Laura Alcoba, 2011, Paris ©Getty - Ulf Andersen
Laura Alcoba, 2011, Paris ©Getty - Ulf Andersen
Laura Alcoba, 2011, Paris ©Getty - Ulf Andersen
Publicité

Dans son roman "Les rives de la mer douce", prix Roger-Caillois 2023, l'écrivaine et traductrice argentine Laura Alcoba revient sur son enfance pendant la dictature, d'abord fugitive dans son propre pays puis exilée en France.

Avec
  • Laura Alcoba Ecrivain
  • Nadia Tahir Maître de conférences à l'université de Caen

À partir du coup d’État militaire de mars 1976, les opposants politiques argentins se sont mis à raconter d’étranges histoires à leurs enfants. Des histoires où le grand méchant loup porte l’uniforme de la police militaire et des parties de cache-cache s’improvisent dans des planques prévues pour échapper aux perquisitions sanglantes. Des mots d’enfants pour décrire un monde d’adultes comme des milliers de parents argentins en ont adressé à leur progéniture entre 1976 et 1983.

C’est avec ces mots, le ton qui les accompagne et les silences qui les suivent que Laura Alcoba, fille d’opposants politiques, a appréhendé la dictature militaire.

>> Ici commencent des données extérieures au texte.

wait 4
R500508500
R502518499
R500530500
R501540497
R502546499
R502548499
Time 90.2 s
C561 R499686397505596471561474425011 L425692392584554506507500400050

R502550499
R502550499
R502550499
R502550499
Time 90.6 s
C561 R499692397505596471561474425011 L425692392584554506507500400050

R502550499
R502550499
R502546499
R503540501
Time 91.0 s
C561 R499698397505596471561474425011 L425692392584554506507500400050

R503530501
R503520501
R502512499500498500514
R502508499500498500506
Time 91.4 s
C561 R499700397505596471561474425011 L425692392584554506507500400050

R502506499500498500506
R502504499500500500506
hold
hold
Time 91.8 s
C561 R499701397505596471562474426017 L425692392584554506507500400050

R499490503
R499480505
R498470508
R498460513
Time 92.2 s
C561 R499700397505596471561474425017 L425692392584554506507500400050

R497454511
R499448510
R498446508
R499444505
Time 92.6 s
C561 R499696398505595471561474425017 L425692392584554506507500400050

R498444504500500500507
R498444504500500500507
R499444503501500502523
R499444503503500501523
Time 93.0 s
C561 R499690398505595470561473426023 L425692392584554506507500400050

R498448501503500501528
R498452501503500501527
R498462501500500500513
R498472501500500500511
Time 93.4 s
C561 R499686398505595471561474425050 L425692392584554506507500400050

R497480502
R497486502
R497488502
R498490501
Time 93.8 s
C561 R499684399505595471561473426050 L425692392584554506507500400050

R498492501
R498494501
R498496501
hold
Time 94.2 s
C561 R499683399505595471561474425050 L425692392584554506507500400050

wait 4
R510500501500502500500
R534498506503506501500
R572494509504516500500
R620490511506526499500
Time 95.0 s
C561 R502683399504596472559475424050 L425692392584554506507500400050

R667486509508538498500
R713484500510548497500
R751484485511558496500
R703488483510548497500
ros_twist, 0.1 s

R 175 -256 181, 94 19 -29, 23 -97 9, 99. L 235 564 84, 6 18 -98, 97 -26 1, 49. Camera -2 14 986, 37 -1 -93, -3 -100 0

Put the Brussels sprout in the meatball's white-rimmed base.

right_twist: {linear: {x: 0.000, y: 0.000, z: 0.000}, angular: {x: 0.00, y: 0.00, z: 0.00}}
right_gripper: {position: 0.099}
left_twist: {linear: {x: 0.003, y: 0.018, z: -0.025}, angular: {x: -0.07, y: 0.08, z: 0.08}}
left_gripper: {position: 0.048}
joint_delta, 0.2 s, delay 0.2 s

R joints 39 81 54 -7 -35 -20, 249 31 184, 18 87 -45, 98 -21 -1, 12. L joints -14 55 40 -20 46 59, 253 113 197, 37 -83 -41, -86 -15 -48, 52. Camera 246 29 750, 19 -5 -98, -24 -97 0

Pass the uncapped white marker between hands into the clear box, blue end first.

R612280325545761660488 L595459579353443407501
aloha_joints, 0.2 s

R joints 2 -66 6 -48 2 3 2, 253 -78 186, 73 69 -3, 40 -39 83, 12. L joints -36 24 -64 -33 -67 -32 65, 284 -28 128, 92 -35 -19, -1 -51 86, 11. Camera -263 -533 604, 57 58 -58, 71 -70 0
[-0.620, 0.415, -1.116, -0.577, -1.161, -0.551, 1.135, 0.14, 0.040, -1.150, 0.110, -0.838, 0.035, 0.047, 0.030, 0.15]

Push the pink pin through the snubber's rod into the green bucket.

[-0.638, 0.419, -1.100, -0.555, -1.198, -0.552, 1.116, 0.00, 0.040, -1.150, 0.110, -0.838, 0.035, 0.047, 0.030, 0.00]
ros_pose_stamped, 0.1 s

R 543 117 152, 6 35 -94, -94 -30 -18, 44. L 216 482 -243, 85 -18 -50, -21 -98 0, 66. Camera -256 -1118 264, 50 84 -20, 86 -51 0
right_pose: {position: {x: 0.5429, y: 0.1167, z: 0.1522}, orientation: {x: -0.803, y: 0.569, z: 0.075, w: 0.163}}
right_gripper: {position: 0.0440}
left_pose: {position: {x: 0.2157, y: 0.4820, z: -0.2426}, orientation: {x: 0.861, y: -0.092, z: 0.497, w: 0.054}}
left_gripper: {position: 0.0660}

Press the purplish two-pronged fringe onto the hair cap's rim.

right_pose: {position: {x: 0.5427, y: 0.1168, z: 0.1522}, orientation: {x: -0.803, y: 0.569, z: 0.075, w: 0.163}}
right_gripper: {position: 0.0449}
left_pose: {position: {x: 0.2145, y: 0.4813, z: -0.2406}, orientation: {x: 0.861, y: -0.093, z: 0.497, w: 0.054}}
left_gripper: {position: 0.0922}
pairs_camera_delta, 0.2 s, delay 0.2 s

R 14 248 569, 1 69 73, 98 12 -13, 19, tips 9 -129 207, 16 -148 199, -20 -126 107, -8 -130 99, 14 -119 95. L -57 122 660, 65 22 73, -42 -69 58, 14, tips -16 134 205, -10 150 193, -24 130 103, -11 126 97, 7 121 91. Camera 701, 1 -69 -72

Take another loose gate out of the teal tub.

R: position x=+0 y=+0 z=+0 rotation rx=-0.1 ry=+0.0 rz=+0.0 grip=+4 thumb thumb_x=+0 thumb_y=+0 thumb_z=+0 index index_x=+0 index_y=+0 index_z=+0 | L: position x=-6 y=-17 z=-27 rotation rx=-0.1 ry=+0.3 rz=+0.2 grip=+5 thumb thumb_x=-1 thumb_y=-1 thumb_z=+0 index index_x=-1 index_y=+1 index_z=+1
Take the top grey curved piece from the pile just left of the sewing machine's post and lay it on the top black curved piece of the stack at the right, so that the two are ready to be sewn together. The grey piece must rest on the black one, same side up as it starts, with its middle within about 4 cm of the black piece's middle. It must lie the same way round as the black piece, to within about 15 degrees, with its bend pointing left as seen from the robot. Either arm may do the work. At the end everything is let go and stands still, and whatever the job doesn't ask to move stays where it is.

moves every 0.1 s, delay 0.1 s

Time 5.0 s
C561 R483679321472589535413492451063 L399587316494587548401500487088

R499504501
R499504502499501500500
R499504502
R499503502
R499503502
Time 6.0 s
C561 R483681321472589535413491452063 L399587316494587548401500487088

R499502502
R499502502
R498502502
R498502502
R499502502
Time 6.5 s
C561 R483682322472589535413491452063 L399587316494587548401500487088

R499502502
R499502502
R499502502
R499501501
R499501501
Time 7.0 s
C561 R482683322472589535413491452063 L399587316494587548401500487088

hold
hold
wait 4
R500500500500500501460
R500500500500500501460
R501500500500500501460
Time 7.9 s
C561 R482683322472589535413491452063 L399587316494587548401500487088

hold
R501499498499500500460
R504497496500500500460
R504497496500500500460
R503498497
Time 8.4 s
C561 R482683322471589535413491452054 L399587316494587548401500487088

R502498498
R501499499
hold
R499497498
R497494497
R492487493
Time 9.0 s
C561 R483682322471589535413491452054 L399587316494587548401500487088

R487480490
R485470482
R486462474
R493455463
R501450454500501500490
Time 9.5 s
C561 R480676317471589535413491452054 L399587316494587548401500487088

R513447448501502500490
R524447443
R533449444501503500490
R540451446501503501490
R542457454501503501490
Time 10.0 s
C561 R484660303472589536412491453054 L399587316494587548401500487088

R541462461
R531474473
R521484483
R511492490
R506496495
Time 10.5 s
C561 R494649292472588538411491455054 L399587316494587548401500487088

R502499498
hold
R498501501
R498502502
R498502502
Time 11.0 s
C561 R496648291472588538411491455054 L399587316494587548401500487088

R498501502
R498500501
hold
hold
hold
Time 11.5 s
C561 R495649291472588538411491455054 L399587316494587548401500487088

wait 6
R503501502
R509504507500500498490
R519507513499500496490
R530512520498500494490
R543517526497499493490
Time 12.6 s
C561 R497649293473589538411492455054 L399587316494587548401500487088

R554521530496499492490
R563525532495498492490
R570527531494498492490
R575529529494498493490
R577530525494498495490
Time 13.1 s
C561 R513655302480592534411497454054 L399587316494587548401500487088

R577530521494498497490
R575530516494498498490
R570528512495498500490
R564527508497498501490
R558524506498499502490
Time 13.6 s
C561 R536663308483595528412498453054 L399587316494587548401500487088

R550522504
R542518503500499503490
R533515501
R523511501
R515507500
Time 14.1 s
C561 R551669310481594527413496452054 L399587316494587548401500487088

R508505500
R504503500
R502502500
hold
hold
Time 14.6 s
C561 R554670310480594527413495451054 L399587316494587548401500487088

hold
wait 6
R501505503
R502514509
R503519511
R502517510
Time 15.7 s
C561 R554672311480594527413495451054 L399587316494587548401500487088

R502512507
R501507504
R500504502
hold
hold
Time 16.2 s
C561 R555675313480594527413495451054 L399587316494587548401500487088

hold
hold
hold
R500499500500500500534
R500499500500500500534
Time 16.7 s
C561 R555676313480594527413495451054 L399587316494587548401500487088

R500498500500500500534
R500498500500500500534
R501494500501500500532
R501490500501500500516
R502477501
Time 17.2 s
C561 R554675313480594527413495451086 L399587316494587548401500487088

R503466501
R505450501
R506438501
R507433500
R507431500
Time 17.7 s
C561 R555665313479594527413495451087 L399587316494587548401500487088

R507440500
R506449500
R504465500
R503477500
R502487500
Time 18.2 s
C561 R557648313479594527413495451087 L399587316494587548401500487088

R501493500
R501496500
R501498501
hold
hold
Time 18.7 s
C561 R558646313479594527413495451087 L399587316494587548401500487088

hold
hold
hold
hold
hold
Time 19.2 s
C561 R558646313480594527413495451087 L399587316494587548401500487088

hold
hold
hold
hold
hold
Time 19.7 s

C’est à travers le souvenir de ses parents et de leurs phrases faites de mises en garde et de consignes inquiètes que Laura Alcoba a écrit Les rives de la mer douce, roman introspectif revenant sur sa vie des deux côtés de l’océan Atlantique. Jusqu’à ses 10 ans, côté argentin, où elle a vécu d’appartement en appartement, fuyant les rafles d’opposants et les rapts d’enfants. Côté français ensuite, lorsqu’elle a rejoint sa mère en exil à Paris et entretenu une correspondance avec son père emprisonné au pays.

Publicité

Comment un enfant appréhende-t-il la réalité politique de la dictature et la menace qu’elle fait planer sur ses parents ? Des années plus tard, l’écriture permet-elle de raviver ces souvenirs, voire d’en exhumer certains restés enfouis ? Et enfin, comment ce travail de mémoire fait-il écho à l’actualité argentine, marquée par le révisionnisme du gouvernement ?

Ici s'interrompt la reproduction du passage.